"Kami harap dengan melantai di bursa dapat memperkuat permodalan kami sehingga dapat lebih pesat lagi dalam ekspansi. Semoga usaha kami dapat berkembang lebih pesat, karena usaha rekreasi masih sangat besar, pertumbuhan ekonomi dan kelas menengah masih sangat besar," ujar Agus J. Alwie, Direktur Utama Graha Andrasentra, Rabu (29/6).
Agus menjelaskan sebagian besar dana hasil penawaran umum saham perdana (IPO) akan digunakan untuk pengembangan theme park dan hotel seperti Jungleland yang terletak di Sentul Nirwana, Bogor, Jawa Barat. Ia menyebut perseroan bakal membangun sebanyak delapan theme park dan hotel sampai 2018 mendatang.
ADVERTISEMENT
SCROLL TO CONTINUE WITH CONTENT
Setelah masa penawaran awal yang berlangsung pada 21-24 Juni, harga IPO saham perusahaan ditetapkan sebesar Rp140 per saham. Melalui IPO ini, perseroan meraup total sekitar Rp300 miliar.

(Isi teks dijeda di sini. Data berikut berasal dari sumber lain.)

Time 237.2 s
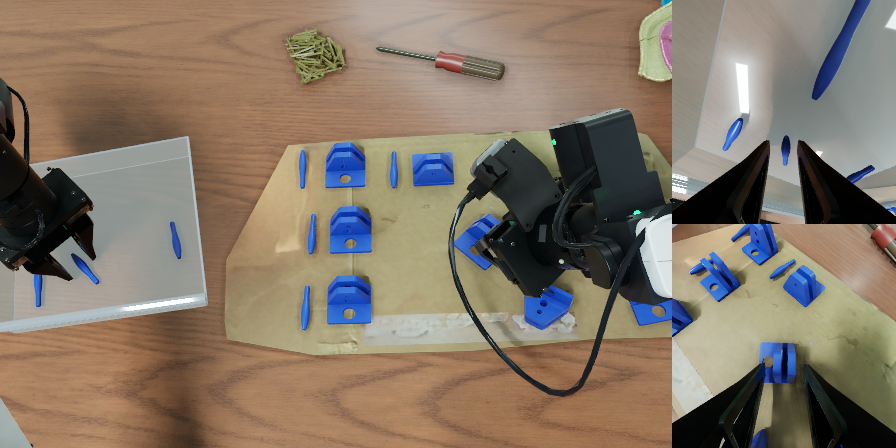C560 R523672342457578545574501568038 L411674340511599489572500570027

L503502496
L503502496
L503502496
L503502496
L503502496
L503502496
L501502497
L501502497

Harga saham emiten berkode JGLE dibuka naik menjadi Rp 190 per saham pada perdagangan perdananya. Angka ini lebih tinggi 35 persen dari harga IPO sebesar Rp140 per lembar saham. JGLE sempat menyentuh harga terendah Rp 165 per lembar saham dan tertinggi Rp199 per lembar saham.
Sebagai informasi, PT Danatama Makmur merupakan Penjamin Emisi Efek dalam gelaran IPO ini. (gen)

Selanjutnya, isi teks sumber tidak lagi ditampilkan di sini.